Evidence And Artifacts
The project treats artifacts as audit hygiene. They are the way to check what a run did, not the research contribution by themselves. This matters because LLM text can sound successful even when Minecraft state did not change.
For the active legibility experiment, artifacts should support independent
transition-row/v1 records:
state_before + executed_action + observed_delta + evidence_refs
Prediction artifacts are separate. They are joined to locked rows by row_id
only during offline analysis, so the actor's expected outcome and provider
rationale never become ground truth.
What Counts As Evidence
Useful evidence includes:
- transcript records;
- Mineflayer action attempts and results;
- inventory, position, block, container, entity, or chat observations;
- verifier output;
- world-state scan summaries with explicit scan limits;
- actor workspace evidence references;
- provider input/output snapshots;
- provider usage records when live models are used;
- response-window records showing when another actor had a chance to respond;
- public-history exports that include only allowlisted runtime evidence;
- offline prediction/scoring artifacts after label lock.
What Does Not Count Alone
These are context, not proof of Minecraft progress:
- model rationale;
- memory notes;
- repeated
observeorwait; - animation or partial motion;
- a generated source file that has not passed a bounded trial;
- a summary that lacks a backing artifact.
Failure Is A Result
Blocked, failed, and environment-blocked runs are useful when they explain the reason clearly. A good report should say whether the actor was blocked by missing parameters, unavailable world state, repeated target failure, provider budget, auth, server lifecycle, or runtime checks.
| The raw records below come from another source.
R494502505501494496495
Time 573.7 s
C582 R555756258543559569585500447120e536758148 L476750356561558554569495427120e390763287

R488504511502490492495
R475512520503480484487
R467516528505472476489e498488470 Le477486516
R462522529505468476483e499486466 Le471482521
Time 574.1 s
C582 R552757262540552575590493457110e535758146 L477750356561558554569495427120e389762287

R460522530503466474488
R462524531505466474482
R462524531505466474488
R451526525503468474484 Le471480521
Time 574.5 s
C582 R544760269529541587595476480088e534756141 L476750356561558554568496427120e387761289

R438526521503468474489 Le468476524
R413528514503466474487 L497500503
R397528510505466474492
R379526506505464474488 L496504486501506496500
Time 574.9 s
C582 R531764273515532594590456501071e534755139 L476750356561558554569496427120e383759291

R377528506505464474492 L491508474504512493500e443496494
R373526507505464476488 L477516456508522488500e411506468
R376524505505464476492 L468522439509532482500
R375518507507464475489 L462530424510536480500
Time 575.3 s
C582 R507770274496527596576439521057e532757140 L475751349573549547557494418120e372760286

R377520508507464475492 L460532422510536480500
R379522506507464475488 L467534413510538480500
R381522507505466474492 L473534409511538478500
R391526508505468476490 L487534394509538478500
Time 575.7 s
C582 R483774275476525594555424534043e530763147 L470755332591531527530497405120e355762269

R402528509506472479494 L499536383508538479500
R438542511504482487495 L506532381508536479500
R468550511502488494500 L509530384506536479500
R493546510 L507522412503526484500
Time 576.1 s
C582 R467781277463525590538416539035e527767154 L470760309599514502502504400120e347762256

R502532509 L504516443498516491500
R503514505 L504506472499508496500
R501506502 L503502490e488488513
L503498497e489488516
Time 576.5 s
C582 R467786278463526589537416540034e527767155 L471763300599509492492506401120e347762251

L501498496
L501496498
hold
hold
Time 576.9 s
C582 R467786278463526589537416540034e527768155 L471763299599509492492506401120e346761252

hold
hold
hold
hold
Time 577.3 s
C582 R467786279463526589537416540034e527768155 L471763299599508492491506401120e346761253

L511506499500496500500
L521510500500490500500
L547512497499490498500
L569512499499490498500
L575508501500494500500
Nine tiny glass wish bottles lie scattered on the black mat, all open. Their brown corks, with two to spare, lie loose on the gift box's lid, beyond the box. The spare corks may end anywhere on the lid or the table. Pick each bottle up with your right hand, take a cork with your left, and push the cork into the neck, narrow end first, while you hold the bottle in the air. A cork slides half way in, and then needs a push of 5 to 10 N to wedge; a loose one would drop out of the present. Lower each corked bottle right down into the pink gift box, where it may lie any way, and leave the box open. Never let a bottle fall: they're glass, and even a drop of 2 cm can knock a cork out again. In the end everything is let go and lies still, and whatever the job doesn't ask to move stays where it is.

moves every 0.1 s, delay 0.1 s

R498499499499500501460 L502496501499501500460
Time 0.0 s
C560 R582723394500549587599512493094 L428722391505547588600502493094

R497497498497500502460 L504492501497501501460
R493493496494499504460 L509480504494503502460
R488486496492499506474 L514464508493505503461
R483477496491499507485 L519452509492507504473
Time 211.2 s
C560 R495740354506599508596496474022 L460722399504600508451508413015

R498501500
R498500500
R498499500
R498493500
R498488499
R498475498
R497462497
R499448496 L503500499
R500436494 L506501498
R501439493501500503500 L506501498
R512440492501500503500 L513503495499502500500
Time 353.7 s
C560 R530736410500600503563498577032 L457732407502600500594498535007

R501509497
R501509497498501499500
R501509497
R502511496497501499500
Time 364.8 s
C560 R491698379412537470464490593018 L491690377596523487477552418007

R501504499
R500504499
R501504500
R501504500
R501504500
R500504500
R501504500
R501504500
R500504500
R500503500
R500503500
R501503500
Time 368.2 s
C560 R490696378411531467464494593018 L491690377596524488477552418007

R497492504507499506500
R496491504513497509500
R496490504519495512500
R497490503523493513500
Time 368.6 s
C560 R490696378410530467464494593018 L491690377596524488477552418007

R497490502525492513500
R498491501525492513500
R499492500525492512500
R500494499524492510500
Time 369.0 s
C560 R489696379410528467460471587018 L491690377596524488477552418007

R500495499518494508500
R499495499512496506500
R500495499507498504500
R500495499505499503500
Why This Helps The Experiment
The active experiment needs consequences that a reviewer can inspect. If an actor promises help, fails to gather resources, lends a tool, refuses a request, places a public affordance, or repeats an impossible action, later turns should see artifact-backed consequences instead of relying on a fresh prompt summary.
The research question is not whether artifacts are neat. It is whether public interaction history adds predictive signal for another actor's observable social/material response, after simple baselines and leakage checks have had a fair chance to erase the claim.